Laser Raman scattering measurements of differential molecular diffusion in nonreacting turbulent jets of H2/CO2 mixing with air

Abstract

In this paper we report measurements of differential diffusion in nonreacting jet flows. Pulsed laser Raman scattering spectroscopy is used to measure species concentrations in nonreacting jets of H2/CO2 into air over a range of Reynolds numbers from 1000 to 64 000. Measurements are also made in strained laminar opposed flows of H2/CO2 against air, where differential diffusion effects on relative species concentrations are observed to be independent of strain rate. In laminar opposed flows and in a laminar jet (Re=1000), measurements of average species concentrations show significant differential diffusion effects.

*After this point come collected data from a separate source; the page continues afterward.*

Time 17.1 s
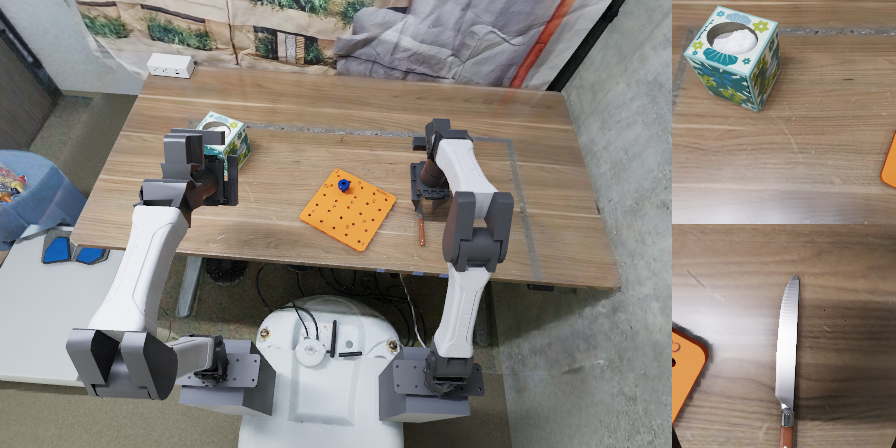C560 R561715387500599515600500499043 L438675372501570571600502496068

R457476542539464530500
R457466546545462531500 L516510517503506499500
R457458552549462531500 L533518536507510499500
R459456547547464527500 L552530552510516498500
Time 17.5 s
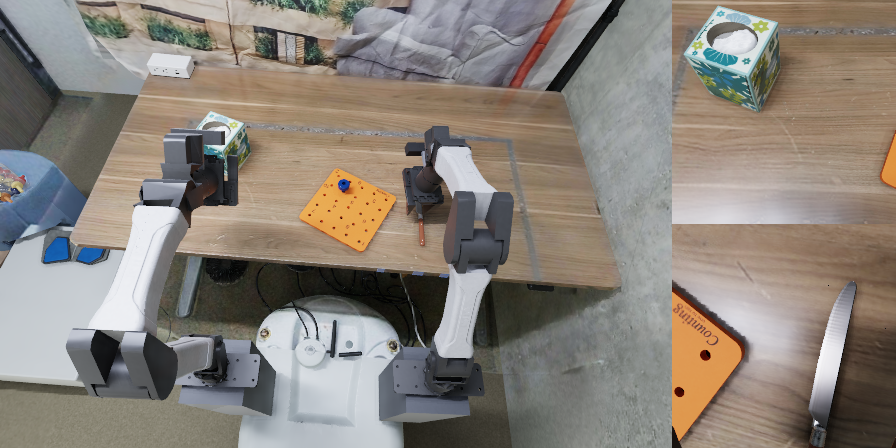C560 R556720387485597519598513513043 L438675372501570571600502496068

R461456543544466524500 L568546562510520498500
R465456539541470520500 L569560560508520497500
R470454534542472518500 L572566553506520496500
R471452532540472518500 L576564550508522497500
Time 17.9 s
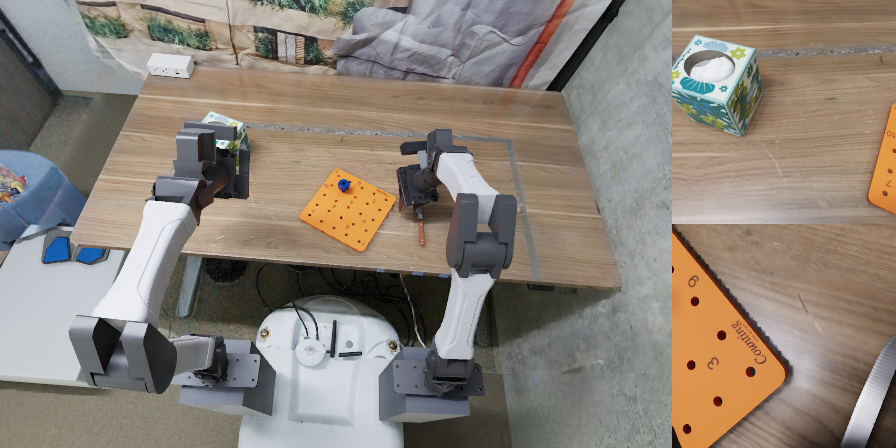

In jet flows of higher Reynolds numbers, only instantaneous species concentrations are affected by differential diffusion; measured species concentrations are the same, on average, as the species concentrations that would have been observed if all species diffusivities were equal. Instantaneous differential diffusion effects in turbulent jets are quantified by the variance of a differential diffusion variable z, where z is the difference between the normalized mole fractions of H2 and CO2 (and normalization refers to dividing each species mole fraction by the mole fraction of that species in pure jet fluid). Measurements show that zRMS diminishes with increasing Reynolds number. Histograms of z show negative skewness in the low Reynolds number jet. At higher Reynolds numbers the histograms become more symmetric, although asymmetries do remain at higher Reynolds numbers in the data obtained near the jet edge, where there is an interface between jet fluid and coflowing air.